Recombinant Nitrosomonas europaea Ribosomal RNA large subunit methyltransferase E (rlmE)

What is Ribosomal RNA Large Subunit Methyltransferase E (RlmE) and what is its function in Nitrosomonas europaea?

RlmE (previously known as RrmJ or FtsJ) is an S-adenosyl methionine (AdoMet)-dependent methyltransferase that catalyzes the 2'-O-methylation of the ribose at position Um2552 in 23S ribosomal RNA. In N. europaea, as in other bacteria, this modification is crucial for proper ribosome assembly and function.

Unlike many other rRNA modification enzymes whose deletion causes minimal growth defects, RlmE deletion results in a substantial decrease in growth rate (2-4 fold slower than wild-type cells) . This is because:

• RlmE mediates the methylation of Um2552, which is situated adjacent to G2553

• G2553 is an essential base that anchors the 3' CCA terminus of the A-site tRNA in the peptidyl transferase center (PTC)

• The modification affects RNA folding, stabilization, and subsequent ribosome assembly

RlmE functions primarily during the late stages of large ribosomal subunit (LSU) biogenesis, unlike many other PTC region modifications that occur during early or intermediate assembly stages .

How does the RlmE from Nitrosomonas europaea differ from other bacterial RlmE proteins?

N. europaea RlmE shares the core catalytic domains and functions with RlmE from other bacteria, but with some notable differences:

The unique metabolic background of N. europaea as an ammonia-oxidizing bacterium with a limited set of energy sources potentially influences how RlmE functions within its cellular context, particularly under different oxygen availability conditions .
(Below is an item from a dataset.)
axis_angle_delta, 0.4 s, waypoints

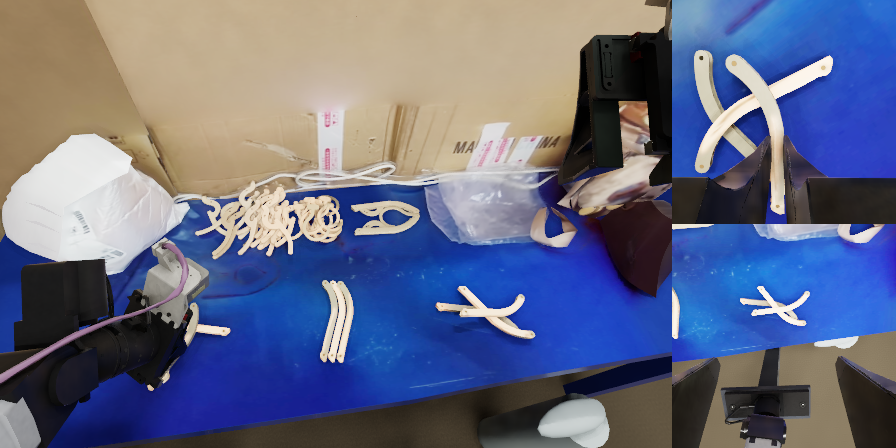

What expression systems are commonly used for producing recombinant N. europaea RlmE?

Several expression systems have been successfully used for recombinant N. europaea proteins, which can be applied to RlmE:

• E. coli expression systems: Most commonly used due to:

  • Rapid growth

  • High protein yields

  • Well-established protocols

  • Compatibility with methyltransferase expression

  Common vectors include pET-based systems with T7 promoters, typically using BL21(DE3) or Rosetta strains to address codon usage differences.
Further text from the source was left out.